ENVIRONMENTAL health officers are objecting to a two-day music festival in Godmanchester in July for fear that the organisers will be unable to control the noise.

Ben Worsam, of Cambridge Street, Godmanchester has applied for a licence for the event in a field off Berry Lane on July 14 and 15 for an audience of up to 500 people to listen to live and recorded music between 11am on the Saturday and 6pm on the Sunday.

He has applied to sell alcohol between midday on the Saturday and 1am on the Sunday, and again between noon and 5pm on the Sunday.

He plans a variety of music, including hip-hop, rhythm and blues, soul and dance from a number of stages.

Huntingdonshire District Council’s environmental health officers have objected on the grounds that they do not believe noise requirements can be met.

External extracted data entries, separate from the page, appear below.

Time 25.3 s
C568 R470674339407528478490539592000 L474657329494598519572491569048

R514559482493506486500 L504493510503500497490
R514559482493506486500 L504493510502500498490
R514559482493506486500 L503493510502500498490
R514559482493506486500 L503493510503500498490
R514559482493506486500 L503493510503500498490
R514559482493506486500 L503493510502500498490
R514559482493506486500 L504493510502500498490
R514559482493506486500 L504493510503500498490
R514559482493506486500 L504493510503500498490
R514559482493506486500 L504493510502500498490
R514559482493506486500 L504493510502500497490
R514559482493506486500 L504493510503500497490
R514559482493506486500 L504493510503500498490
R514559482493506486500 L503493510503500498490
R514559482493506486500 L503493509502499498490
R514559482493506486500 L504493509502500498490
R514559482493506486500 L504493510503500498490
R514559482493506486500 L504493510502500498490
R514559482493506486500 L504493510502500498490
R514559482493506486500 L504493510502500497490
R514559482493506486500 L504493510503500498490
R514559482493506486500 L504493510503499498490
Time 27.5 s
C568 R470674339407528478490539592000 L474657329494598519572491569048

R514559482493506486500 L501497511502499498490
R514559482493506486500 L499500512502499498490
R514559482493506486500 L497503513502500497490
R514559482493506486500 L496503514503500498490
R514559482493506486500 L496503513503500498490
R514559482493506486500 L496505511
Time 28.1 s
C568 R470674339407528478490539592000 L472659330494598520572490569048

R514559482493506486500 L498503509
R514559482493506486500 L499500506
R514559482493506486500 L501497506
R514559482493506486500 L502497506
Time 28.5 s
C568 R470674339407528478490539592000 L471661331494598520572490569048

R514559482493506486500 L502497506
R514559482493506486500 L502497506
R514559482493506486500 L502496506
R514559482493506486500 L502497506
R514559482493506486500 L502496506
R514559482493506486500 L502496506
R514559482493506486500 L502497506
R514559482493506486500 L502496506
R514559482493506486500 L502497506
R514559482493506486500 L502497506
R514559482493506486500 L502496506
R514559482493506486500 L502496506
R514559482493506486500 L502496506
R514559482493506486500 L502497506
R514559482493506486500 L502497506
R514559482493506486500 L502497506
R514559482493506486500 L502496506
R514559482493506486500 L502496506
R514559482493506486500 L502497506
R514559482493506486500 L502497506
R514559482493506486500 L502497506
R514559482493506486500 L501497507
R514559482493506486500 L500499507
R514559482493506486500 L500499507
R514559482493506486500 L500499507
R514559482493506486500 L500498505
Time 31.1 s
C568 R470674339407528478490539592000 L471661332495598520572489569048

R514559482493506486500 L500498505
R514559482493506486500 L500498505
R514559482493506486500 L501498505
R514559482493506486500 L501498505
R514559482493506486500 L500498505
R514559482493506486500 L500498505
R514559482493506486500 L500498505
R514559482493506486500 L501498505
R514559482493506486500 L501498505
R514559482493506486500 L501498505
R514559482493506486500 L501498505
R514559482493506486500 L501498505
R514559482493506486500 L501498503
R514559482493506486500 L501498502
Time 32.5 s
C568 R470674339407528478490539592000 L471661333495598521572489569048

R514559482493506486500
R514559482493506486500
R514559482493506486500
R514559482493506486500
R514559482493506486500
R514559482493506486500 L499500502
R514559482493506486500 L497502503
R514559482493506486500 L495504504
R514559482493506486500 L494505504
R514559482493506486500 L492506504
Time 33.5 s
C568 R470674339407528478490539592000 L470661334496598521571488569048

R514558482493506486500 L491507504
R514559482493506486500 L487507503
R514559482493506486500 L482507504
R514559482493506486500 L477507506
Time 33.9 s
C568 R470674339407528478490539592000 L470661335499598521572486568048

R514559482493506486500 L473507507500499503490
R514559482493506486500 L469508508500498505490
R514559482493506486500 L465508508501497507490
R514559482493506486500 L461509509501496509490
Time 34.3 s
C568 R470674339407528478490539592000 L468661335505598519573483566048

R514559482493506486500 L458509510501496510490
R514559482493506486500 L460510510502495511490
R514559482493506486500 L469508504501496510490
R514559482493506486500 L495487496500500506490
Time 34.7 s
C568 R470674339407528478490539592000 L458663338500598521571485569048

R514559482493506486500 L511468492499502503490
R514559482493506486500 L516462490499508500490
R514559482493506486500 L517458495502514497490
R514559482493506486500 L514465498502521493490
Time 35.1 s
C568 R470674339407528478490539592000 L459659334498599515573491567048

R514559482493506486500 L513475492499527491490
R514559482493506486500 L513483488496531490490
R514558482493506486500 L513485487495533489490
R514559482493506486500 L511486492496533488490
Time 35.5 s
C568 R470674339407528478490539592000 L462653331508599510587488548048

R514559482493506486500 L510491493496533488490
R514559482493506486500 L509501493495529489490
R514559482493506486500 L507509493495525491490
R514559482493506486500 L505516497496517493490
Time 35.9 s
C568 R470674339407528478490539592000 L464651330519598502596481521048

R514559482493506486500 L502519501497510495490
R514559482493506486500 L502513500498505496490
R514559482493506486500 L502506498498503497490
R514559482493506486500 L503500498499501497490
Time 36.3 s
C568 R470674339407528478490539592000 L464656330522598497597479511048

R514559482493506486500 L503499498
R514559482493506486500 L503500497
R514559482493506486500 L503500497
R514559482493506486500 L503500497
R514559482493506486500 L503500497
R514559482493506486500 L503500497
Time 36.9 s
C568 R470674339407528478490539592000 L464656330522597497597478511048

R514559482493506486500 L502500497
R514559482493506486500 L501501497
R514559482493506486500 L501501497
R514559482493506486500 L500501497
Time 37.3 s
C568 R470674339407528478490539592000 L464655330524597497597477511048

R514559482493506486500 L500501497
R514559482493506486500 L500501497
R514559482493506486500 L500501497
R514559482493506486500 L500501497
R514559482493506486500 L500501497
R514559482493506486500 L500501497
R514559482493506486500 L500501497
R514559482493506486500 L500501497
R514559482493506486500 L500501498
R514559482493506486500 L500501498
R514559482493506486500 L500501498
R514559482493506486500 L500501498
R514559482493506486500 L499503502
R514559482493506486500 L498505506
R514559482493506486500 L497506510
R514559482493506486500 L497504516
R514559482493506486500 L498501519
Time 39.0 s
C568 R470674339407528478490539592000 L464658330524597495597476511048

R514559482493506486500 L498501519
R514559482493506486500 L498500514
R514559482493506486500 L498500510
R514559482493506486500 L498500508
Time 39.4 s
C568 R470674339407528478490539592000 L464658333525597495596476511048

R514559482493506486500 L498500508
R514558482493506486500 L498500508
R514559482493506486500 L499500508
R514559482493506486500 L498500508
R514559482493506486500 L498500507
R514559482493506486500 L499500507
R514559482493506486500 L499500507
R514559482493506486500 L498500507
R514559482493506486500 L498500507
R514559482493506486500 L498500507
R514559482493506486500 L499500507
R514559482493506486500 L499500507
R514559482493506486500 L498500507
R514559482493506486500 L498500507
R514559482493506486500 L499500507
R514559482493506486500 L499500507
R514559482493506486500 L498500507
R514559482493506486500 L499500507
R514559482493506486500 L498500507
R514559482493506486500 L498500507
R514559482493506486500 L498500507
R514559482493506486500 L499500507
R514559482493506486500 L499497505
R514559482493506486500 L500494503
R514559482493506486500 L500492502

Between 9am and 11pm music noise should not exceed 65dB(A) over a 15-minute period at a distance of one metre from noise-sensitive premises, particularly people’s homes. For events that continue beyond 11pm the music noise should not be audible inside people’s homes even with windows open for normal ventilation.

Mr Worsam has told the council that he plans to turn down the music volume late at night and point loudspeakers towards the railway line, but HDC’s neighbourhoods intervention team leader, Richard Hollingsworth, says: “The plans put forward by Mr Worsam do not give confidence that the event can maintain a reasonable level of music to entertain the audience and not cause disturbance at nearby residences.”

Because of that objection on public nuisance grounds, the licence application will be determined next Wednesday by councillors at HDC’s licensing sub-committee.

Mr Worsam told The Hunts Post that the festival was planned as a party to celebrate The Queen’s Diamond Jubilee and the forthcoming Olympics. He planned to give part of the proceeds to the Baptist Church next to his family barbecue business.

He said he was discussing details of the event with the owners of the caravan park in Bromholme Lane, Brampton, about 500 metres from the proposed festival site, which he believed were the premises council officers were concerned about.

He added that volume controls for the music would be in locked cabinets where unauthorised people could not change them.

He would not be trying to book the live music until the licence had been granted.